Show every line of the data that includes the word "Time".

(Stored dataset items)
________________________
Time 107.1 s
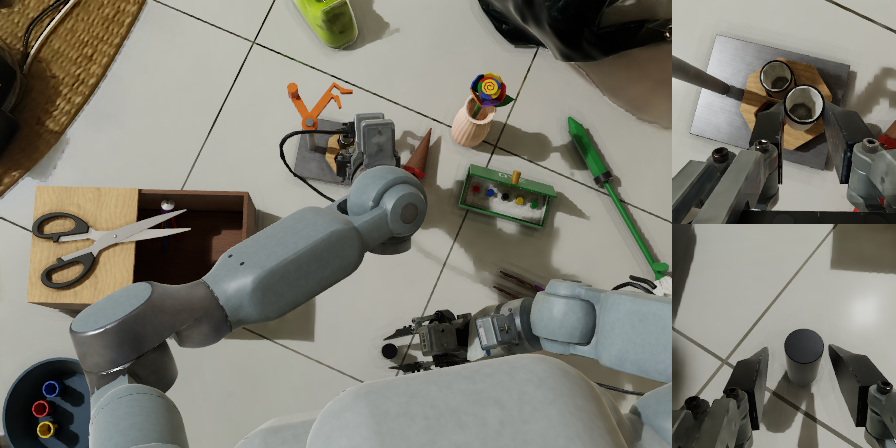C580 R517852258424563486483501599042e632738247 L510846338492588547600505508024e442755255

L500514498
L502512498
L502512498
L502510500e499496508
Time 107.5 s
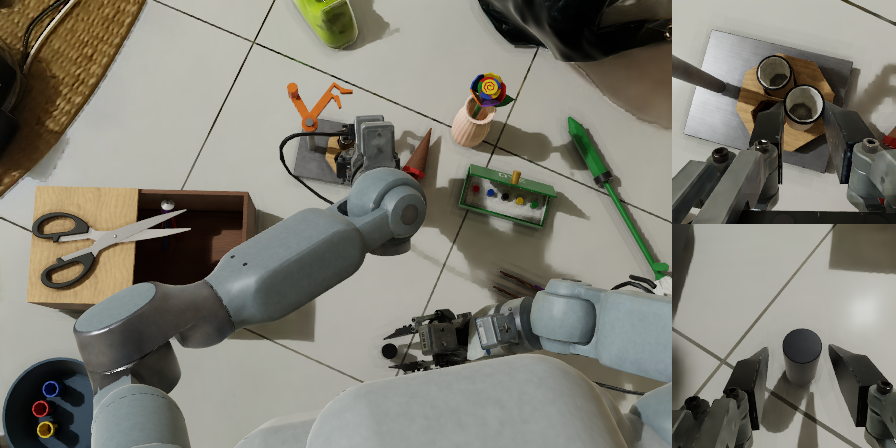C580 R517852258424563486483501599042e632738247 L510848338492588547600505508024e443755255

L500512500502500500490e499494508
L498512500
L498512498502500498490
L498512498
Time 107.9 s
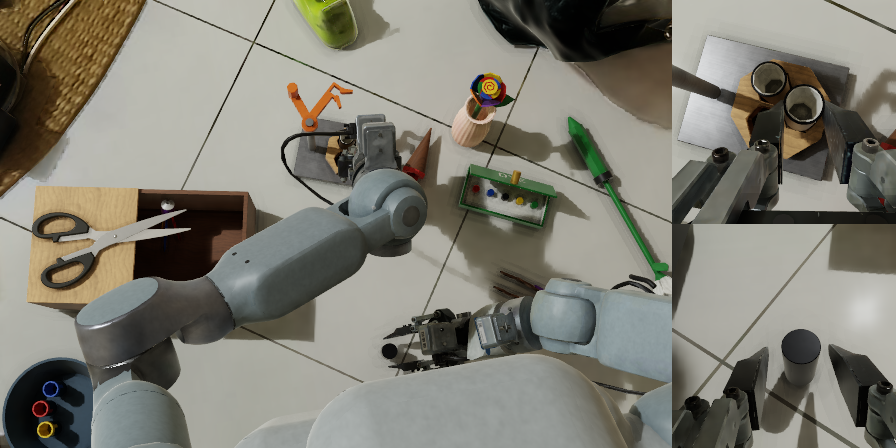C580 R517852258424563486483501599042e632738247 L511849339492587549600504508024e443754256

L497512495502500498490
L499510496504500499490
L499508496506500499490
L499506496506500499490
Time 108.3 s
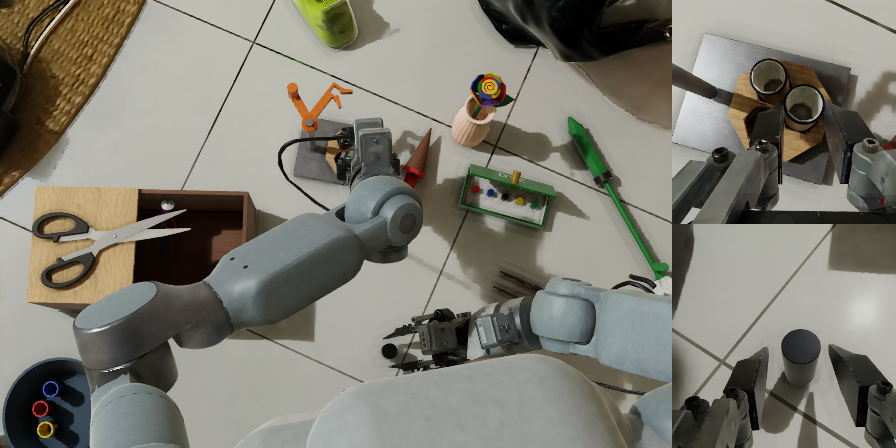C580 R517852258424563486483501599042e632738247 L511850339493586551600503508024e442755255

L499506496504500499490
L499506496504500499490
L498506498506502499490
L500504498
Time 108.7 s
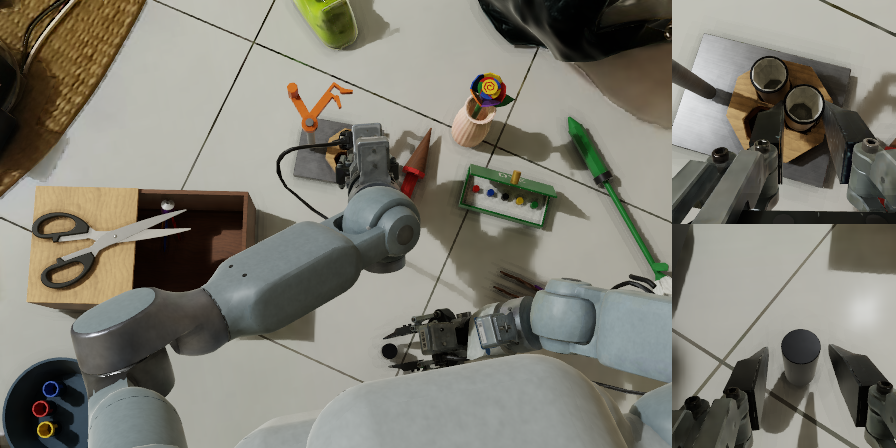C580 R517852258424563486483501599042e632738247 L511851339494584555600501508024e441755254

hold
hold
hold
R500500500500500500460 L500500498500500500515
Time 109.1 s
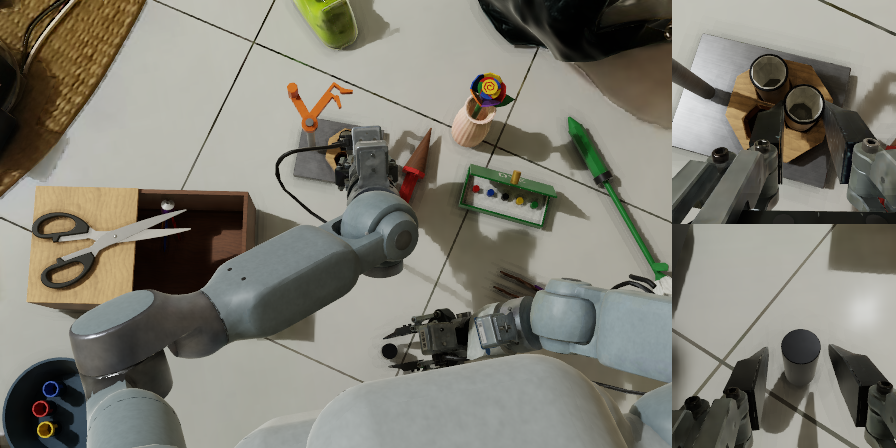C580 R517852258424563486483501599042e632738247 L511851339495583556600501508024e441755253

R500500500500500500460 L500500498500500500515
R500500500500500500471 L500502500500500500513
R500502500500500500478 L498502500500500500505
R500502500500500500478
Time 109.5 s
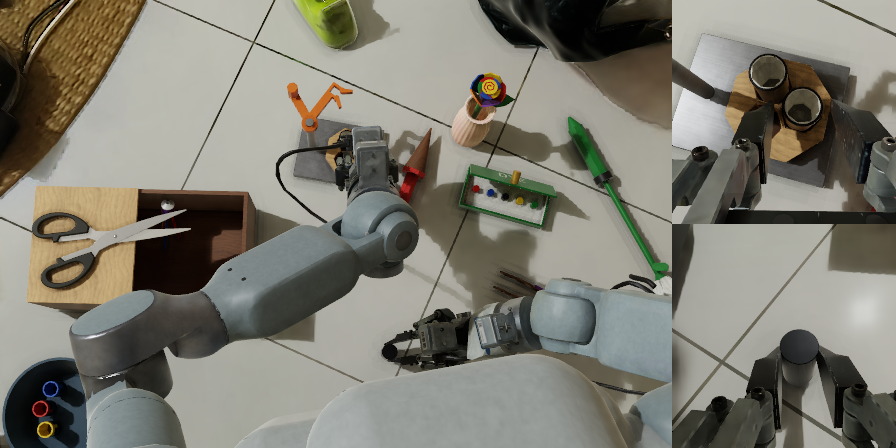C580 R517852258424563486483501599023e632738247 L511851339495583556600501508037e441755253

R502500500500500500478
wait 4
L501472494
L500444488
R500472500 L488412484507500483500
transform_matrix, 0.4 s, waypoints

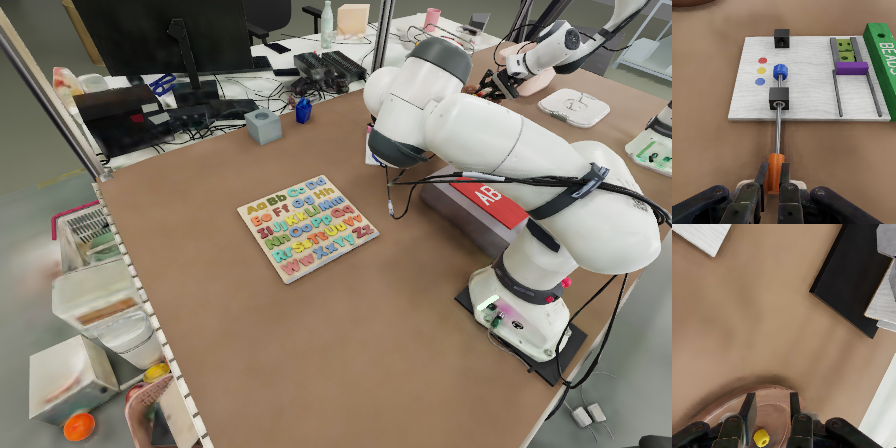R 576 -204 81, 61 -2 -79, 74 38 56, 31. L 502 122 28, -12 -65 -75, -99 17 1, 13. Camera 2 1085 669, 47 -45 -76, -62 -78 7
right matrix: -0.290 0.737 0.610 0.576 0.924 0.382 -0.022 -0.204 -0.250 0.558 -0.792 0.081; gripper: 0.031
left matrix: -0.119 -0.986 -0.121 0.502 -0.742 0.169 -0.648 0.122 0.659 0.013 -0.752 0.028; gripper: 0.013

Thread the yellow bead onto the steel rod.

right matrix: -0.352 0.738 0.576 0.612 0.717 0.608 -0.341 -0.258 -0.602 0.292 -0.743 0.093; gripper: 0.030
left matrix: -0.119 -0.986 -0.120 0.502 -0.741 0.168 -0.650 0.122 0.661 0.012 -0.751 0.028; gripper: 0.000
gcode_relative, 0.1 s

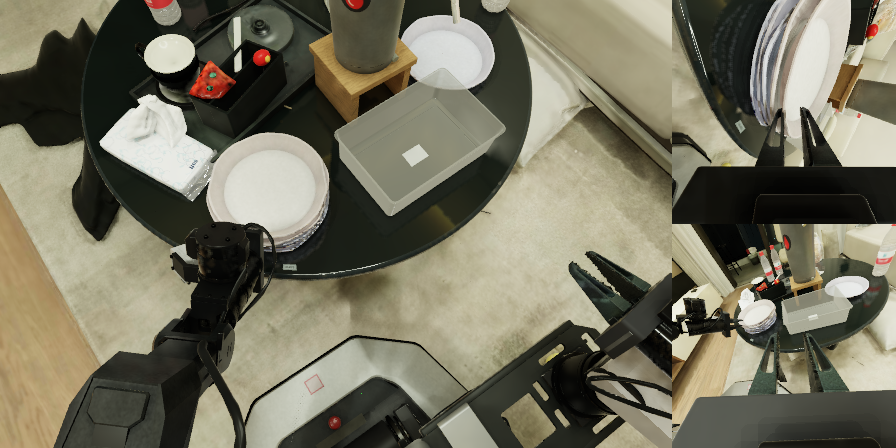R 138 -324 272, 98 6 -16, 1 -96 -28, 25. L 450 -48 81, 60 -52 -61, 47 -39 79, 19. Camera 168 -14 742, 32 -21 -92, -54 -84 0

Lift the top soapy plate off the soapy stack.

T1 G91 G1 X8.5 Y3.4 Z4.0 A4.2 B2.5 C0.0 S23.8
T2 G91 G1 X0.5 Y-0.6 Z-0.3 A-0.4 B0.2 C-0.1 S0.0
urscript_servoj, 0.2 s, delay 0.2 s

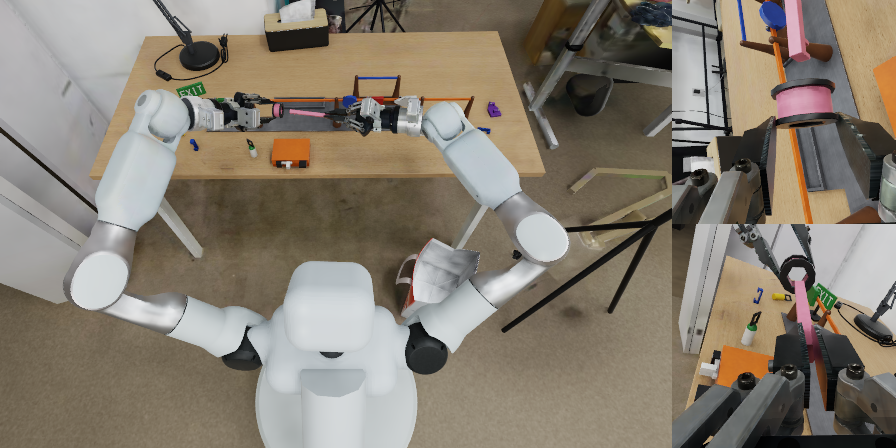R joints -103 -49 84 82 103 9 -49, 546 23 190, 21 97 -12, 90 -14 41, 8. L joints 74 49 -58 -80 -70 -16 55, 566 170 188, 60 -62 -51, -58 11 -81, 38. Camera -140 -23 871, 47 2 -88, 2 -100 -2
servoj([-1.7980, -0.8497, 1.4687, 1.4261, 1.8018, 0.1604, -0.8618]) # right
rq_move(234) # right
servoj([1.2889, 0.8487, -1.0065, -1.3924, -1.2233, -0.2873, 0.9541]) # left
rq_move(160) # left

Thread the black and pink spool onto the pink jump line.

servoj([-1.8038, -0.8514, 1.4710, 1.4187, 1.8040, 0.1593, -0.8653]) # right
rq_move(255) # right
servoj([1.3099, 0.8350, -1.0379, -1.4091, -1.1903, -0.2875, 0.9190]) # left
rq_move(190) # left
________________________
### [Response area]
Time 107.1 s
Time 107.5 s
Time 107.9 s
Time 108.3 s
Time 108.7 s
Time 109.1 s
Time 109.5 s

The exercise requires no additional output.